Screw You Hunger Games (or, Why I’m a Filthy Hypocrite)

Screw You Hunger Games (or, Why I’m a Filthy Hypocrite)

I think I’m better than pop culture and yet I have a Rain Man ability to absorb its useless content and even take pride in spewing it out at dinner parties like an annoying tic.

I don’t, as a rule, watch reality TV because I’ve had my fill of seeing people at their worst from years of hitting the Nordstrom half-yearly sale.

I don’t understand the whole Twilight thing so I tried reading a page of it and proceeded to throw it across the room. Then peed on it and started it on fire.

I never read any of the Harry Potters because, well, I’m not 10.

But, for some reason, I occasionally get sucked into the stinking maw of some show, book or movie that holds little or no redeeming value. I don’t even really like reading or watching this stuff, but I simply don’t have the strength to fight it.
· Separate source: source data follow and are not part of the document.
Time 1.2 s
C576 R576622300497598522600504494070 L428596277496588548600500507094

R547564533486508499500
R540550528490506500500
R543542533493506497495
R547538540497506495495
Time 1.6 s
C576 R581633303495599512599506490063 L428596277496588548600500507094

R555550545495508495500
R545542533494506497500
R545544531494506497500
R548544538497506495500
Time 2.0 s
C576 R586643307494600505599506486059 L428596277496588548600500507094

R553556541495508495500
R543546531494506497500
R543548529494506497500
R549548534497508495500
I know it’s bad for me but I’m a moth to the flame. I’m guessing it’s some sort of substitute for the drug, sex and alcohol abuse that I left behind years ago (strike that last one and get me a drink).
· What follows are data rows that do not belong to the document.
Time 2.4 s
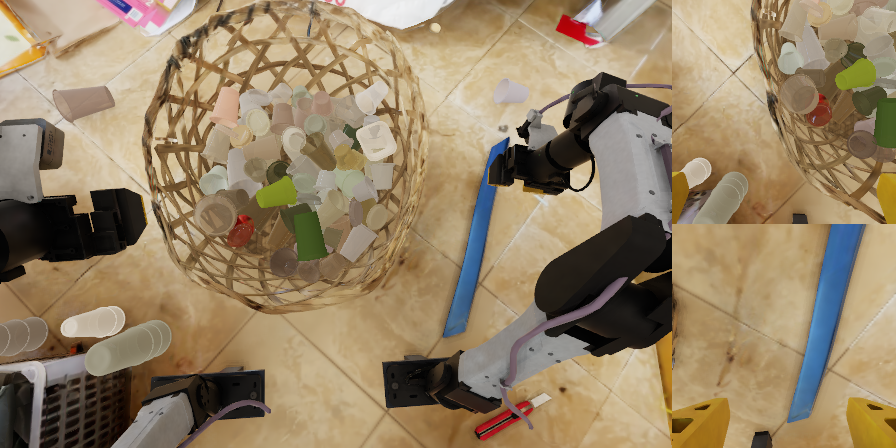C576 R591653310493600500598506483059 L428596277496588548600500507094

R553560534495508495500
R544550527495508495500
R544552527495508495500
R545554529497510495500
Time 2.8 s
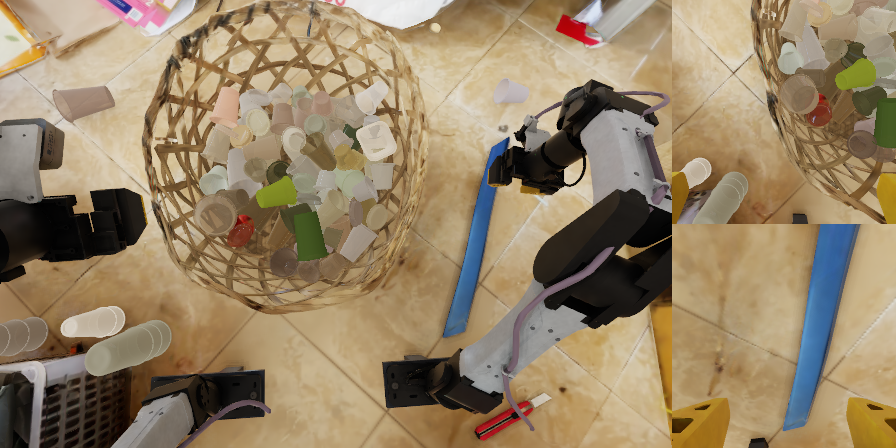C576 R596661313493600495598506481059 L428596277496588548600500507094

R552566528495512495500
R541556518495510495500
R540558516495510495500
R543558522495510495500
  • I did get sucked into American Idol, especially the first seasons (who am I kidding, I just started to ween off it last season). There, I said it. Spit on me, call me names. I’ve done the same to myself. The demise of that show has forced a modicum of dignity back into my life.
  • The Hunger Games. Fuck you, Katniss Everdeen and your sassy braid for making me wish I were a slave to an evil totalitarian society and that my parents had coughed up archery lessons (yet another misstep in my upbringing).
  • Now, I’ll drag my husband into the muck with me. When we had tiny, mewling, puking, premature twins, we got hooked on both Cheaters and The Anna Nicole Smith Show. I will blame this on program timing since they were on during a scheduled feeding and we had to space out on something. I will also say that nothing made our lives feel just a little less desperate than to watch others walk in front of the train. I am not a better person than that.
  • I used to watch Melrose Place….the original one because, yes, I’m old. Get over it. And I went to high school with Lisa Rinna (go Black Tornadoes).
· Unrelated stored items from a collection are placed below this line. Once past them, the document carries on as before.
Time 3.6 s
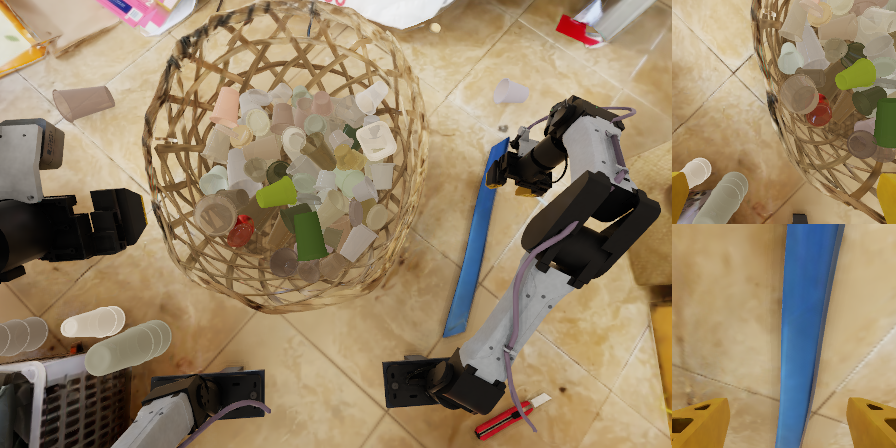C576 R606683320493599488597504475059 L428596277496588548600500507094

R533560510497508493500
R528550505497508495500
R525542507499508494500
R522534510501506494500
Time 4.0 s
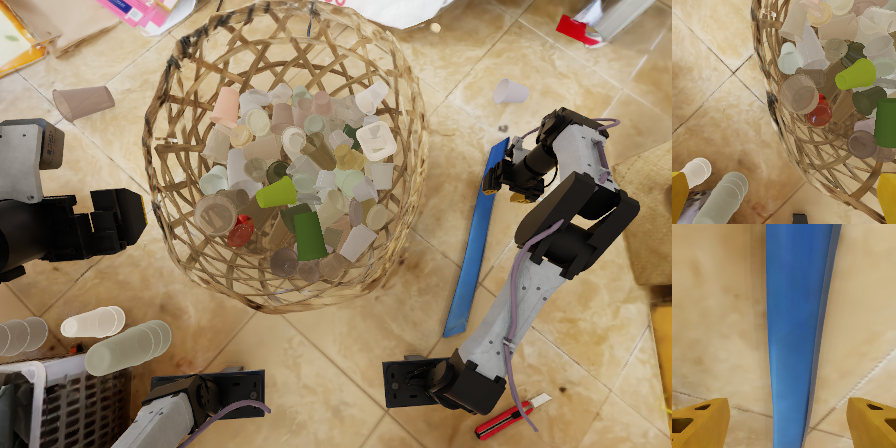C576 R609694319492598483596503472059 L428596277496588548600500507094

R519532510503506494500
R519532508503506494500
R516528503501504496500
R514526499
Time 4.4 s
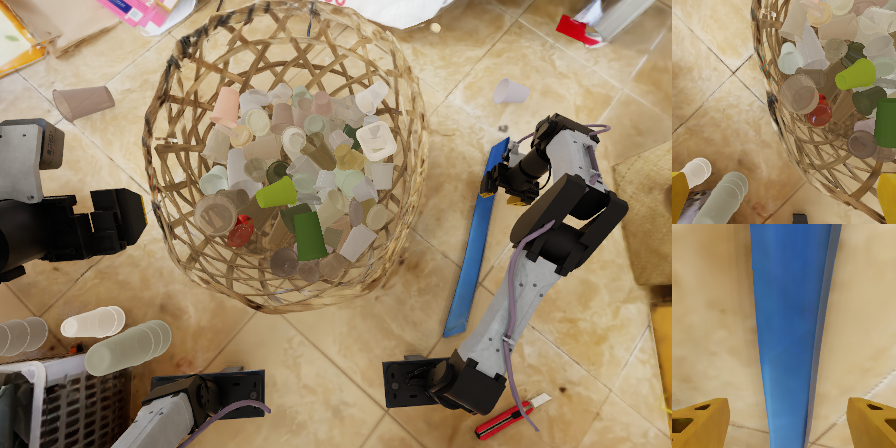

My saving grace is Downton Abby….or is it? Isn’t it really just Dallas-on-the-Thames? You stick a bustle and an accent on it and suddenly its culture. Don’t forget, these are the same people who gave us Benny Hill.

So, I thank you, dear readers, for allowing me to go through the cultural equivalent of self-flagellation. I feel a little cleaner now as I watch the second Hunger Games book download to my iPad.

5 Responses »

  1. Pingback: Yes, Another Annoying Best of 2012 List | Left of Plumb

  2. You haven’t really reached rock bottom until you’ve watched that woman eating the laundry detergent on channel 31. I watched it twice and thats when my husband told me I wouldn’t be picking the TV channels anymore.

  3. I watched cheaters! That show was awesome. I felt so filthy after watching it but I loved every minute of it. Remember when the host got stabbed.

  4. I basically spit my water out on this one: “I’ve had my fill of seeing people at their worst from years of hitting the Nordstrom half-yearly sale.” That’s the best line I’ve heard all day.

  5. Left of Plumb KILLS ME!! Any blog that makes me laugh at the first sentence is a keeper! AND it references the Nordie’s half-yearly sale…Nicely Done!